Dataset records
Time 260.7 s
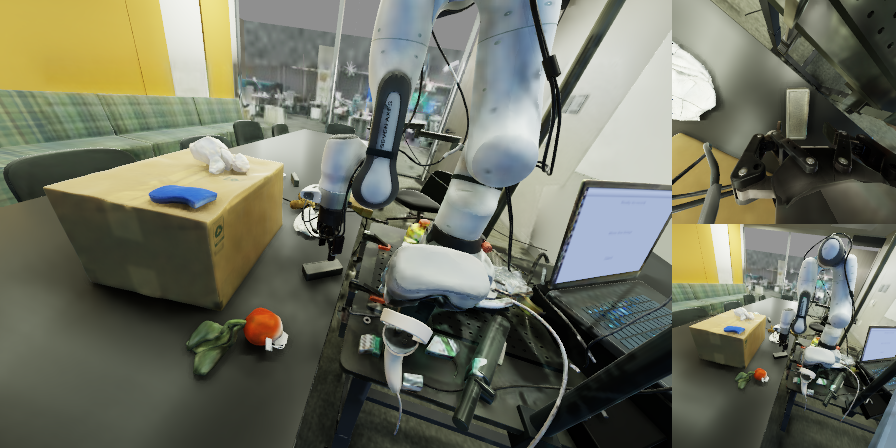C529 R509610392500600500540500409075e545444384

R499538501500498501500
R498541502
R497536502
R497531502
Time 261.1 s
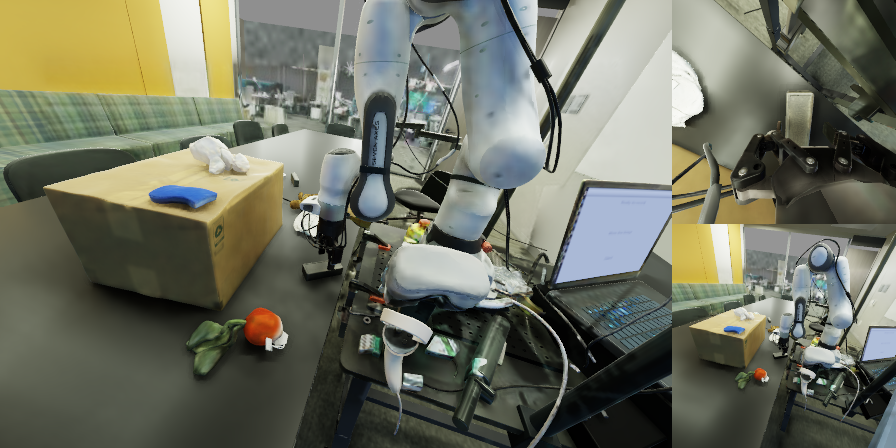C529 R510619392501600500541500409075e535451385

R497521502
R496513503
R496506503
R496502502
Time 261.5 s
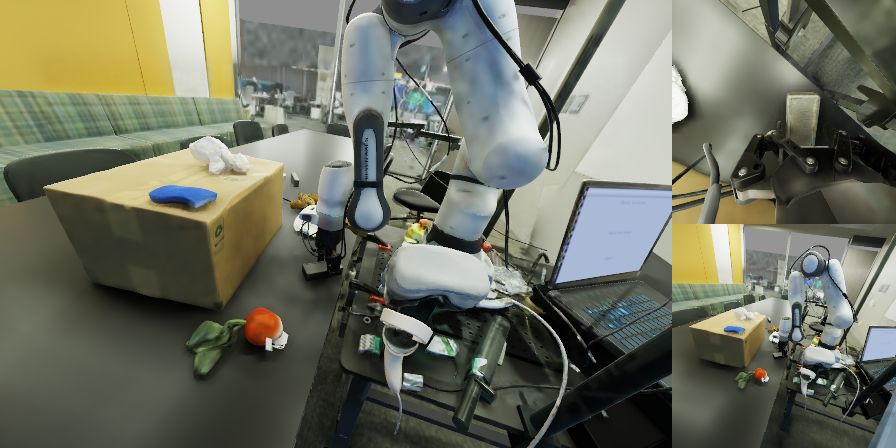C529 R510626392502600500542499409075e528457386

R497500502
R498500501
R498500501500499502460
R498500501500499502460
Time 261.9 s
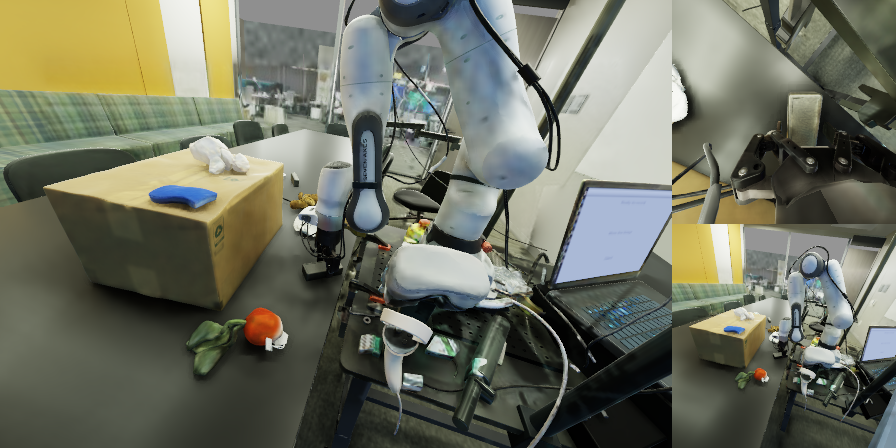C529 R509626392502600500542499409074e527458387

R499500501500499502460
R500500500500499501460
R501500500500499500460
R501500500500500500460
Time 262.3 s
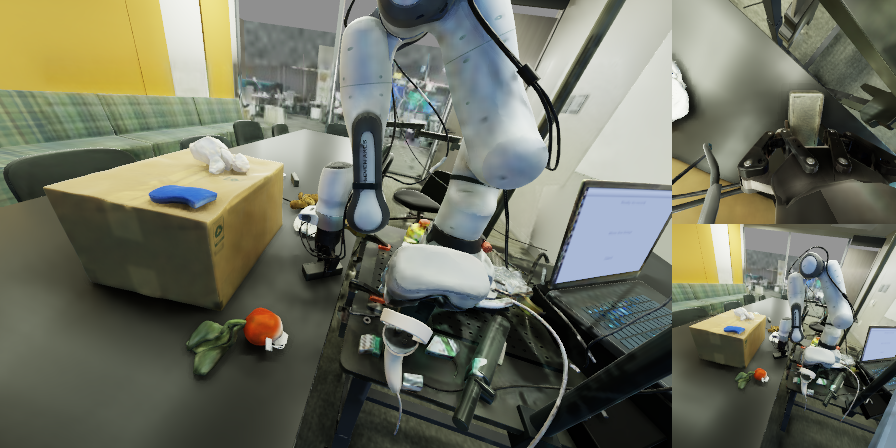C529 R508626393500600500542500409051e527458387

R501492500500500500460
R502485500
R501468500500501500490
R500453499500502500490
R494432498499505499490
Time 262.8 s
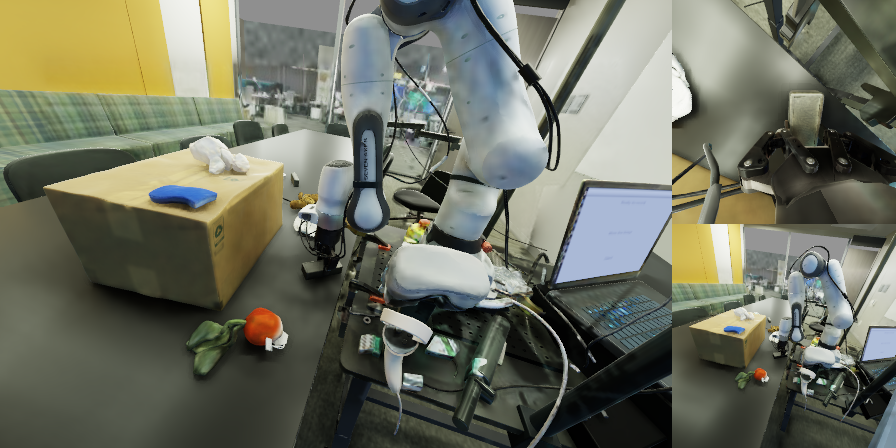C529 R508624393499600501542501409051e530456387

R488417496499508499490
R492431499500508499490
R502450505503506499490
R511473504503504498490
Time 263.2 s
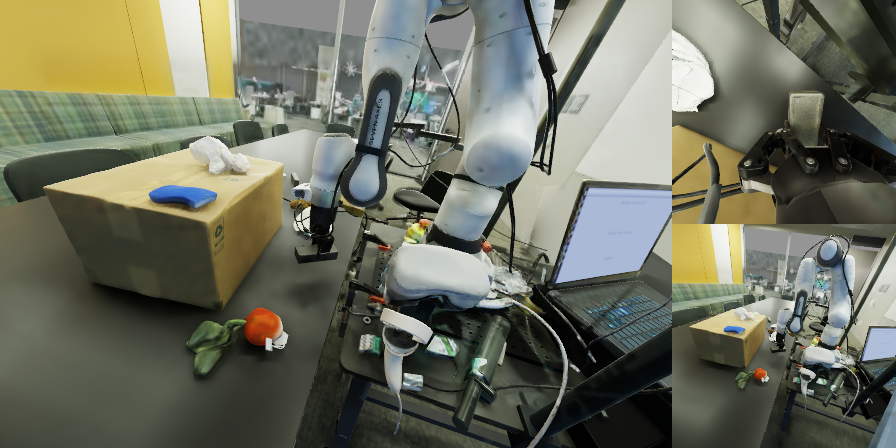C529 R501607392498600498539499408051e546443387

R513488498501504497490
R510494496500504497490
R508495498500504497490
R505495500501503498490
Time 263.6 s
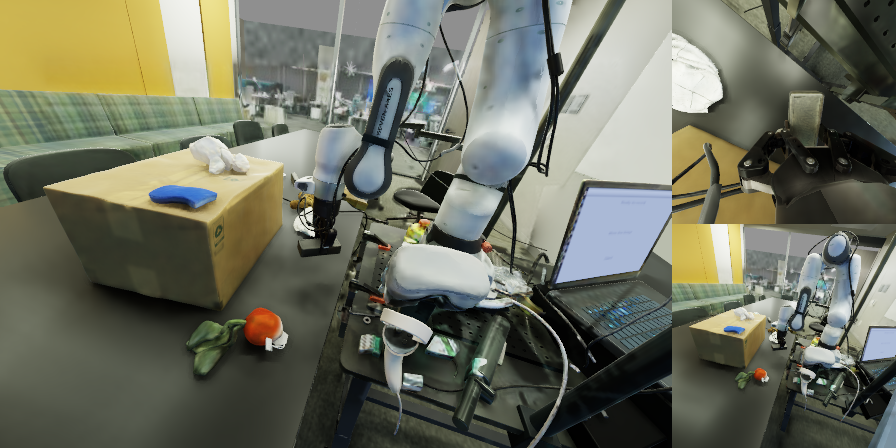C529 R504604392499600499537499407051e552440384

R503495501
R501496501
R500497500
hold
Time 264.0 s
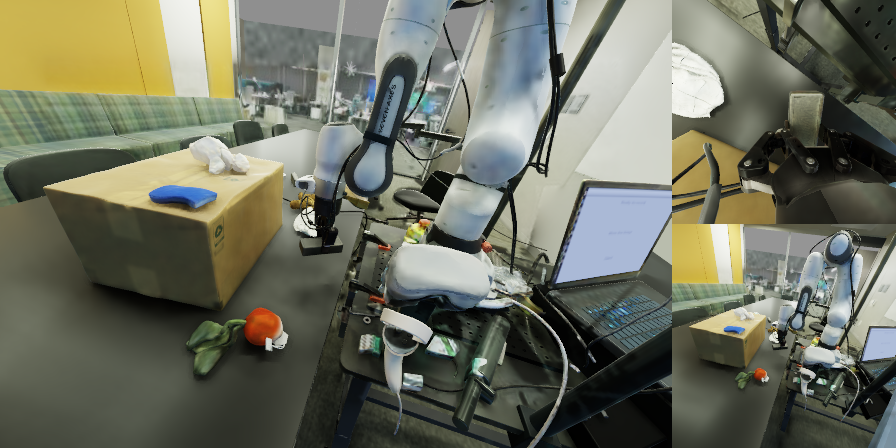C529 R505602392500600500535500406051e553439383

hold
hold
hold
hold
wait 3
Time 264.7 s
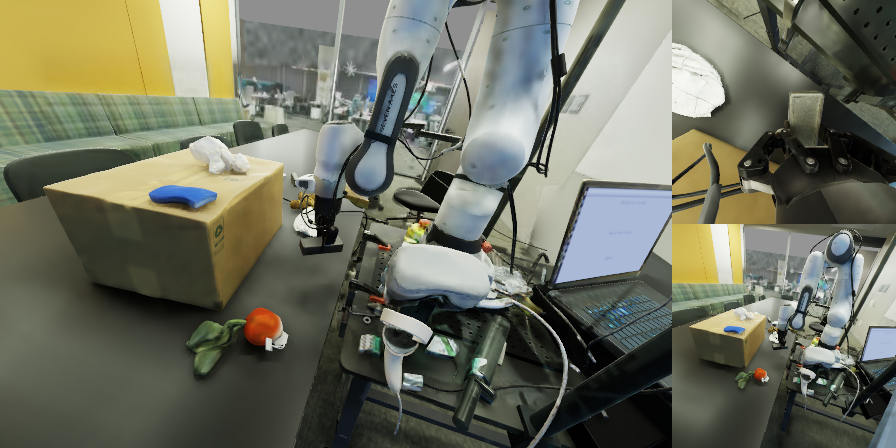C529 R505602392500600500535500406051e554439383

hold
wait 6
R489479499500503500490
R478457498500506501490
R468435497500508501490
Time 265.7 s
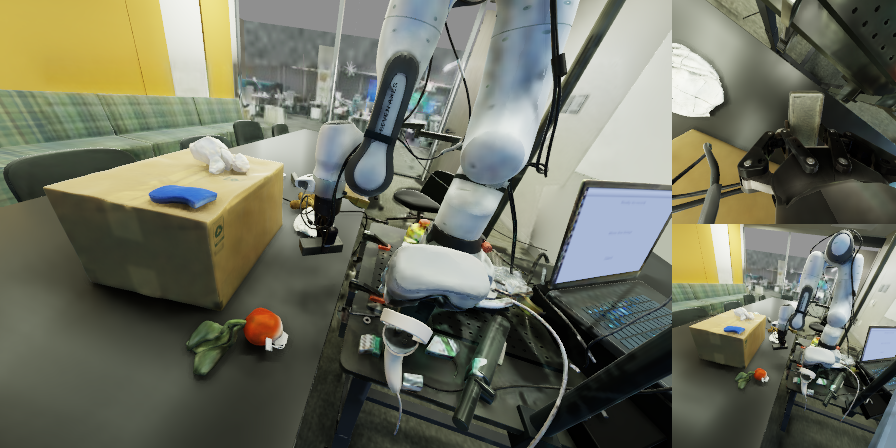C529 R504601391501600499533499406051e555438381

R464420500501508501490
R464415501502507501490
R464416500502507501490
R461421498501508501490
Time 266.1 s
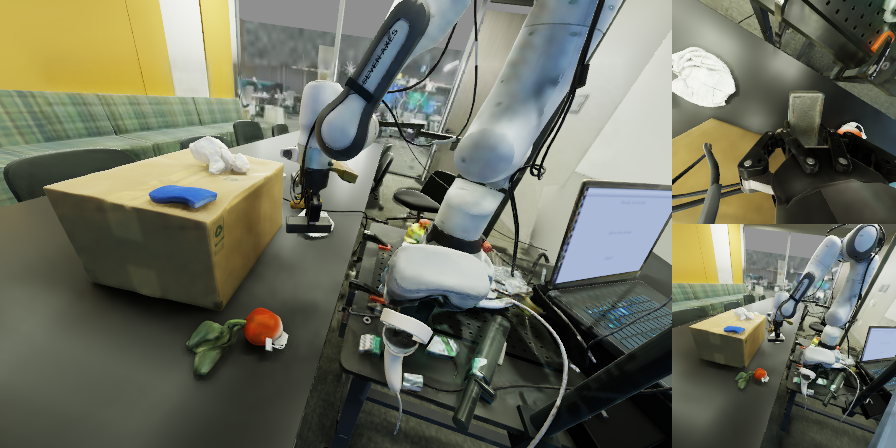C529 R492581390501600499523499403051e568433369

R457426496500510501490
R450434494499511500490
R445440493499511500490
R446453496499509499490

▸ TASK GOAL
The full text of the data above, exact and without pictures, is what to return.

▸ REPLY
Time 260.7 s
C529 R509610392500600500540500409075e545444384

R499538501500498501500
R498541502
R497536502
R497531502
Time 261.1 s
C529 R510619392501600500541500409075e535451385

R497521502
R496513503
R496506503
R496502502
Time 261.5 s
C529 R510626392502600500542499409075e528457386

R497500502
R498500501
R498500501500499502460
R498500501500499502460
Time 261.9 s
C529 R509626392502600500542499409074e527458387

R499500501500499502460
R500500500500499501460
R501500500500499500460
R501500500500500500460
Time 262.3 s
C529 R508626393500600500542500409051e527458387

R501492500500500500460
R502485500
R501468500500501500490
R500453499500502500490
R494432498499505499490
Time 262.8 s
C529 R508624393499600501542501409051e530456387

R488417496499508499490
R492431499500508499490
R502450505503506499490
R511473504503504498490
Time 263.2 s
C529 R501607392498600498539499408051e546443387

R513488498501504497490
R510494496500504497490
R508495498500504497490
R505495500501503498490
Time 263.6 s
C529 R504604392499600499537499407051e552440384

R503495501
R501496501
R500497500
hold
Time 264.0 s
C529 R505602392500600500535500406051e553439383

hold
hold
hold
hold
wait 3
Time 264.7 s
C529 R505602392500600500535500406051e554439383

hold
wait 6
R489479499500503500490
R478457498500506501490
R468435497500508501490
Time 265.7 s
C529 R504601391501600499533499406051e555438381

R464420500501508501490
R464415501502507501490
R464416500502507501490
R461421498501508501490
Time 266.1 s
C529 R492581390501600499523499403051e568433369

R457426496500510501490
R450434494499511500490
R445440493499511500490
R446453496499509499490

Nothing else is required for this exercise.